Los ojos de Xenia se humedecieron al ver la desesperación de su amigo que, lentamente, gracias a los efectos relajantes del brebaje, se iba dejando vencer por un curativo sueño.
 
—Ya lo sé...—dijo ella mientras arremolinaba el pelo de Suso entre sus dedos—. A mí me resulta tan difícil como a ti, pero si seguimos viéndonos, no haremos más que engañarnos a nosotros mismos y hacernos daño, porque..., tarde o temprano, habría que elegir... Pero no te preocupes... Tú me has dado algo que hasta ahora no conocía, y no pienso renunciar a ello.
 
—Mmmhh... yo... tampoco quiero... renunciar—murmuró Suso después de escuchar las enigmáticas palabras de la joven y justo antes de quedarse dormido.
 
Xenia tomó el cuenco que Suso tenía aún sobre su pecho y se fue hacia la mesa de las pócimas para dejarlo. Después salió al exterior, cruzó el porche y se dirigió a la primera línea de árboles. El sol estaba alto, y era el único momento del día en que sus rayos se filtraban verticales entre el enramado, salpicando el oscuro corazón del bosque de color. Allí, sumergida en aquel mundo verde, era consciente de su propia identidad.

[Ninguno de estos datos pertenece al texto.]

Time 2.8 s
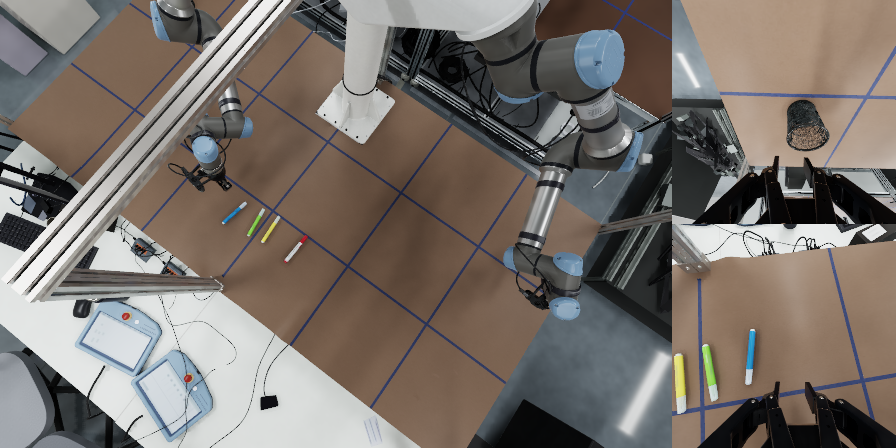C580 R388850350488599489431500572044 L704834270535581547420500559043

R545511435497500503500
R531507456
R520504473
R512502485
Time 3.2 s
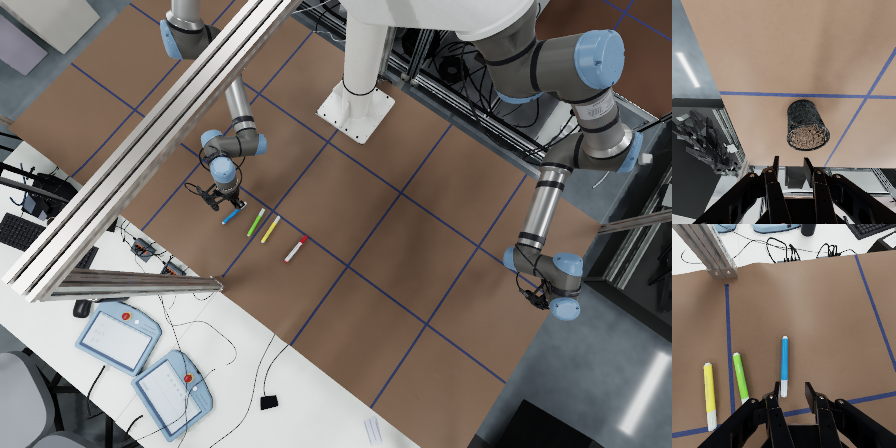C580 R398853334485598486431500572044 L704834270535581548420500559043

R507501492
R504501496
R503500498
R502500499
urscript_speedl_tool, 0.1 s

El cercano arroyo componía su canción entre las piedras, los pájaros silbaban la suya de rama en rama, y las hojas, movidas por el viento, susurraban un lenguaje que tan sólo Xenia era capaz de comprender, y que ahora escuchaba como el consejo de una madre y la reprimenda de un padre que no quieren perder a su hija.
 
Antes de conocer a Suso, todo era distinto. Su vida era clara y sencilla, como la de cualquier otro habitante del bosque al que pertenecía. Su destino, marcado por ese mismo bosque, era el resultado de una simbiosis mediante la cual, ella recibía la protección, el cariño y los medios necesarios para la vida, y a cambio, velaba por la seguridad del hábitat y por el bienestar de cada uno de los miembros de su gran familia. Cuando tuviese la edad, igual que su madre, y antes su abuela, concebiría una hija que continuaría su labor, y ella misma volvería para siempre al seno de su padre, dejando que la hiedra trepase impunemente por su cuerpo. Ahora, un nuevo sentimiento, profundo e inmenso, venía a complicar mucho más las cosas. Sabía que, cuando Suso se marchase, también se llevaría algo de ella, al tiempo que dejaría parte de sí mismo en esos bosques. Una parte que, en cuanto pudiera, volvería a buscar, aunque quizás no con tanta fortuna como la primera vez. En su interior todo había cambiado, y una ancestral característica humana surgía de lo más hondo de su ser. Tal vez no hubiese más que un destino, pero ella tenía la capacidad de elegir la senda.
 
Cuando volvía hacia su casa, junto a su amado, había tomado la única decisión que le permitiría estar junto a él.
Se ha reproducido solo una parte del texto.